Он замечает Джорджию, и на его лице расцветает улыбка.
– Вижу знакомое лицо!
Джорджия вскакивает.
– Поскольку я уже не пациентка, могу я вас обнять?
Доктор Мендес широко распахивает объятия.
– Конечно! – Они обнимаются, и он окидывает ее внимательным взглядом. – Выглядишь здоровой и счастливой. – У него едва различимый акцент.
– Так и есть. Как дела у Стивена и ваших детей?
– Ну, Аурелия начинает учиться в академии Хардинга, Рубен через несколько дней отправляется в Стэнфорд. А что касается Стивена… – Доктор Мендес поднимает левую руку, демонстрируя Джорджии серебряное кольцо.
Она взвизгивает и тут же зажимает ладонями рот.
– Вырвалось. Мои поздравления! Когда?
Его лицо сияет улыбкой.
– В июне в Сономе. Это недалеко от того места, где вырос Стивен. Джорджия, это было прекрасно. Даже моя матушка-католичка была там, и я увидел, что она прослезилась.
– Я так рада за вас обоих.
– О, спасибо, спасибо. – Его взгляд падает на меня. – Ну, и кого ты привела?
– Это мой брат Карвер.
Доктор Мендес протягивает мне руку.
– Карвер, рад познакомиться. – Я чувствую крепкое рукопожатие дружелюбного и искреннего человека.

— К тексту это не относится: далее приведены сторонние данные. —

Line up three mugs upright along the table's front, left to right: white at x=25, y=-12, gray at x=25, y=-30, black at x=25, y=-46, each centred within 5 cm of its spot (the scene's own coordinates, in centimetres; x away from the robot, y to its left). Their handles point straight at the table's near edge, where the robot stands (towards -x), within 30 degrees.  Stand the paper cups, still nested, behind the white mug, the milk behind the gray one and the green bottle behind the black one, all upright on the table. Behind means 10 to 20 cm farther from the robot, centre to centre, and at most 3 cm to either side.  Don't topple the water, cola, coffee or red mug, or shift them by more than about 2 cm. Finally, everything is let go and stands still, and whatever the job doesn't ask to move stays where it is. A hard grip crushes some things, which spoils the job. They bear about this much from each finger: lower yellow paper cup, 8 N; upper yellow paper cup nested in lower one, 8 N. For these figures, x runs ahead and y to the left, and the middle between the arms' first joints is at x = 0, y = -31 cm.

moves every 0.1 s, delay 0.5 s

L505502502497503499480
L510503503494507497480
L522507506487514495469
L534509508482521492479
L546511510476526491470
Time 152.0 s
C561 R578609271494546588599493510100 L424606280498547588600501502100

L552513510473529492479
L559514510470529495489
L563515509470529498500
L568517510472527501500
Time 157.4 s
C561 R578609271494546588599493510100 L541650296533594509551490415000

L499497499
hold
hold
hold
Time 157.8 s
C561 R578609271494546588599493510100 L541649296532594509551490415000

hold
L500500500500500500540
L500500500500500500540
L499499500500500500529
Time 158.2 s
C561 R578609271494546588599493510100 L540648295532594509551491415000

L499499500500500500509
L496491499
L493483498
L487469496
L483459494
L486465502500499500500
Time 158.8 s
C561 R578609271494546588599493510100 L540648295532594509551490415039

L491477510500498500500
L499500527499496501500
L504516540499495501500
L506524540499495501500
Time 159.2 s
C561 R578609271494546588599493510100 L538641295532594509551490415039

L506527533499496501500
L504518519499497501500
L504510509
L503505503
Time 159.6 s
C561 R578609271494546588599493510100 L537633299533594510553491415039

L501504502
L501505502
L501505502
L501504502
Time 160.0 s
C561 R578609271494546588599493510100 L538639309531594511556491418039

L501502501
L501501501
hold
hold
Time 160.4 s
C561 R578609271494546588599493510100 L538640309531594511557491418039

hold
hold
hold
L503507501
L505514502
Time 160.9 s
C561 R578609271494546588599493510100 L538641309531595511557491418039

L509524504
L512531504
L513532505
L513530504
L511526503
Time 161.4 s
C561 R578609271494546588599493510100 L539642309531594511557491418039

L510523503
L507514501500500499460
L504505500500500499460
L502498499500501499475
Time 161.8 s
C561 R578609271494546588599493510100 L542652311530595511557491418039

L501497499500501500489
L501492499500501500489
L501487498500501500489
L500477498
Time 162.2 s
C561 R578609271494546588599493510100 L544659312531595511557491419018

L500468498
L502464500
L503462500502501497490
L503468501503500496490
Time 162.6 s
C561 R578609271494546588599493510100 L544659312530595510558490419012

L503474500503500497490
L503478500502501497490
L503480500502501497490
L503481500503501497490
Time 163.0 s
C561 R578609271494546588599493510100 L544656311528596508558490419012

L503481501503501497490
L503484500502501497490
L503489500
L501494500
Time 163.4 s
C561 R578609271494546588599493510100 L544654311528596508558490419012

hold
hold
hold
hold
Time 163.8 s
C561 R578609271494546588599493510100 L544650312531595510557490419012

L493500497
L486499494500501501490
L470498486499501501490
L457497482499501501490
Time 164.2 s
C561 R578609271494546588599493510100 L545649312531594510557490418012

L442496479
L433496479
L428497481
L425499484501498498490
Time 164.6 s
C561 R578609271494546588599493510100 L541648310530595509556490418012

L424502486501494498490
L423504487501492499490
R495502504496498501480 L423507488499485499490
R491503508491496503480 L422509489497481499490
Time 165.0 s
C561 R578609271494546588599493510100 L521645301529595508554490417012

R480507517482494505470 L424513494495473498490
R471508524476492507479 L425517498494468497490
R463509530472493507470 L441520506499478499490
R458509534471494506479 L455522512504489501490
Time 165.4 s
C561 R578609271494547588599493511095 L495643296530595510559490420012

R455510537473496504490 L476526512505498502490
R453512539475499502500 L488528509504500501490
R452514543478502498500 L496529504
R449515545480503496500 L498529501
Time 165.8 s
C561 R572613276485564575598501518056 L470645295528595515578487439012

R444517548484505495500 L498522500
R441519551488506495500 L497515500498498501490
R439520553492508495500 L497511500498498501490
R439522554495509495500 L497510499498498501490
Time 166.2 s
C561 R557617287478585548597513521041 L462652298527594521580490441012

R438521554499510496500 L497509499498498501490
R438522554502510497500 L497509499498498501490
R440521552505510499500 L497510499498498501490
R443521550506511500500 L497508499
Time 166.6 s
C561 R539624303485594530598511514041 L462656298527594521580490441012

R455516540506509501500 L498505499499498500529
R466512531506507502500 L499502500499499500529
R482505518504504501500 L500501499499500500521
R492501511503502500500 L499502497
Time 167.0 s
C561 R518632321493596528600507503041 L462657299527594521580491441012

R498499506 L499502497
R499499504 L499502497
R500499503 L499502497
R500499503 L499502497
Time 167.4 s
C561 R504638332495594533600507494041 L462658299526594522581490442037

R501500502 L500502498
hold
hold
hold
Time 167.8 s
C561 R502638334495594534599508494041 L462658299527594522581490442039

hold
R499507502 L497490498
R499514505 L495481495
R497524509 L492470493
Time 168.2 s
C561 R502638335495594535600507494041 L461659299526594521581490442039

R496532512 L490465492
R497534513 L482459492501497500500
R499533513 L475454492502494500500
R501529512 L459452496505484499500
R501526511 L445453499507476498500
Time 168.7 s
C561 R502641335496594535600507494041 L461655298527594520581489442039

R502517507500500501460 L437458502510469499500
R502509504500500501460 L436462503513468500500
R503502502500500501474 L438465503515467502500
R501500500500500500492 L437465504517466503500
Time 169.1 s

– Рад знакомству, доктор Мендес.
Он указывает в сторону кабинета.
– Пойдем? Без лишних церемоний?
Я вхожу в кабинет. У меня за спиной доктор Мендес спрашивает Джорджию:
– Ты останешься? Если да, то не будем прощаться.
Джорджия говорит, что подождет, пока мы закончим.
Я оглядываюсь. Здесь та же роскошная мебель вперемешку с антикварными вещицами. На стене висят в рамках старинные карты и изображения растений. Пахнет специями и деревом – это теплый, простой и чистый запах. На высоких полках от пола до потолка стройными рядами стоят книги. Здесь руководства по диагностике и другие профессиональные книги, но также книги об искусстве фотографии и живописи, беллетристика и стихи. Классика в кожаных переплетах. Книги на испанском и английском. Я впечатлен.
Доктор Мендес закрывает дверь и машет рукой в сторону двух абсолютно одинаковых коричневых кожаных кресел, расположенных друг напротив друга, и журнального столика между ними, на котором стоят графин с водой, стаканы и коробка с бумажными носовыми платками.